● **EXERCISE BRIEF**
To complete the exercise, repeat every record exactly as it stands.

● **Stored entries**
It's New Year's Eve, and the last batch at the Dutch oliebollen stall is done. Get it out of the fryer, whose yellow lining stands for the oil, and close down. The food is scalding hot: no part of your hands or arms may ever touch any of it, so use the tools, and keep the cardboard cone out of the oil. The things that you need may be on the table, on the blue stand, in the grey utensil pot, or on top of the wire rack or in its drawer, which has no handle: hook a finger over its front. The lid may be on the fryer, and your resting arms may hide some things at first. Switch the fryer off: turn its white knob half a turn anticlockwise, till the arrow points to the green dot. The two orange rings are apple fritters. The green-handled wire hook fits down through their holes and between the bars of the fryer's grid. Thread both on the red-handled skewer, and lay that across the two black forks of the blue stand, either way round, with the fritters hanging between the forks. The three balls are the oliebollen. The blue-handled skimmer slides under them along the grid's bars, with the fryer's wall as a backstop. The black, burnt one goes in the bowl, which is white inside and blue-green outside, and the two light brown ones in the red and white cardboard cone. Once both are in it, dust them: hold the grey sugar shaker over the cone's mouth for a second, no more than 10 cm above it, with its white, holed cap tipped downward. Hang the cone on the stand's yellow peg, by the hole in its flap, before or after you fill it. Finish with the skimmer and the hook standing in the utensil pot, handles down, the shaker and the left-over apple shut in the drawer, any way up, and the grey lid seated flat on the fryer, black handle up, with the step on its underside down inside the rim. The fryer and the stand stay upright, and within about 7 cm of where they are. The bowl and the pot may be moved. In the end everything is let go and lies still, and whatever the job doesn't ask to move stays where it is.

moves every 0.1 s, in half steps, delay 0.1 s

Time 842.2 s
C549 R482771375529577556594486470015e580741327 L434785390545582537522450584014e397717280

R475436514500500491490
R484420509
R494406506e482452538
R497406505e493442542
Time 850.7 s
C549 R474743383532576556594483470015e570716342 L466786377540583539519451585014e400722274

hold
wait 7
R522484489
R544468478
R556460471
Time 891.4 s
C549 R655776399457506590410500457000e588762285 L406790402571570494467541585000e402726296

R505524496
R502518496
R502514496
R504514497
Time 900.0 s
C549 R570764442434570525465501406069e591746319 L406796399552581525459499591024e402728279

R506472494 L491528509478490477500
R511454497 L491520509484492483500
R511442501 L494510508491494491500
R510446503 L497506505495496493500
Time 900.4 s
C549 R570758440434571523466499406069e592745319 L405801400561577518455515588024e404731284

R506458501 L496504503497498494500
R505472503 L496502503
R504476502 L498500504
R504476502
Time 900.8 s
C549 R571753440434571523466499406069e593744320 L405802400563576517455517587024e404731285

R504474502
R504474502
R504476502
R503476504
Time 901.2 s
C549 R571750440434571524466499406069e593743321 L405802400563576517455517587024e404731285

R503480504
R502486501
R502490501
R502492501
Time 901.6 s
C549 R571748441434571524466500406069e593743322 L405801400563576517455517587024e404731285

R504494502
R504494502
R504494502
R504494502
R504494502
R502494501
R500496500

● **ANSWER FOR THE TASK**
It's New Year's Eve, and the last batch at the Dutch oliebollen stall is done. Get it out of the fryer, whose yellow lining stands for the oil, and close down. The food is scalding hot: no part of your hands or arms may ever touch any of it, so use the tools, and keep the cardboard cone out of the oil. The things that you need may be on the table, on the blue stand, in the grey utensil pot, or on top of the wire rack or in its drawer, which has no handle: hook a finger over its front. The lid may be on the fryer, and your resting arms may hide some things at first. Switch the fryer off: turn its white knob half a turn anticlockwise, till the arrow points to the green dot. The two orange rings are apple fritters. The green-handled wire hook fits down through their holes and between the bars of the fryer's grid. Thread both on the red-handled skewer, and lay that across the two black forks of the blue stand, either way round, with the fritters hanging between the forks. The three balls are the oliebollen. The blue-handled skimmer slides under them along the grid's bars, with the fryer's wall as a backstop. The black, burnt one goes in the bowl, which is white inside and blue-green outside, and the two light brown ones in the red and white cardboard cone. Once both are in it, dust them: hold the grey sugar shaker over the cone's mouth for a second, no more than 10 cm above it, with its white, holed cap tipped downward. Hang the cone on the stand's yellow peg, by the hole in its flap, before or after you fill it. Finish with the skimmer and the hook standing in the utensil pot, handles down, the shaker and the left-over apple shut in the drawer, any way up, and the grey lid seated flat on the fryer, black handle up, with the step on its underside down inside the rim. The fryer and the stand stay upright, and within about 7 cm of where they are. The bowl and the pot may be moved. In the end everything is let go and lies still, and whatever the job doesn't ask to move stays where it is.

moves every 0.1 s, in half steps, delay 0.1 s

Time 842.2 s
C549 R482771375529577556594486470015e580741327 L434785390545582537522450584014e397717280

R475436514500500491490
R484420509
R494406506e482452538
R497406505e493442542
Time 850.7 s
C549 R474743383532576556594483470015e570716342 L466786377540583539519451585014e400722274

hold
wait 7
R522484489
R544468478
R556460471
Time 891.4 s
C549 R655776399457506590410500457000e588762285 L406790402571570494467541585000e402726296

R505524496
R502518496
R502514496
R504514497
Time 900.0 s
C549 R570764442434570525465501406069e591746319 L406796399552581525459499591024e402728279

R506472494 L491528509478490477500
R511454497 L491520509484492483500
R511442501 L494510508491494491500
R510446503 L497506505495496493500
Time 900.4 s
C549 R570758440434571523466499406069e592745319 L405801400561577518455515588024e404731284

R506458501 L496504503497498494500
R505472503 L496502503
R504476502 L498500504
R504476502
Time 900.8 s
C549 R571753440434571523466499406069e593744320 L405802400563576517455517587024e404731285

R504474502
R504474502
R504476502
R503476504
Time 901.2 s
C549 R571750440434571524466499406069e593743321 L405802400563576517455517587024e404731285

R503480504
R502486501
R502490501
R502492501
Time 901.6 s
C549 R571748441434571524466500406069e593743322 L405801400563576517455517587024e404731285

R504494502
R504494502
R504494502
R504494502
R504494502
R502494501
R500496500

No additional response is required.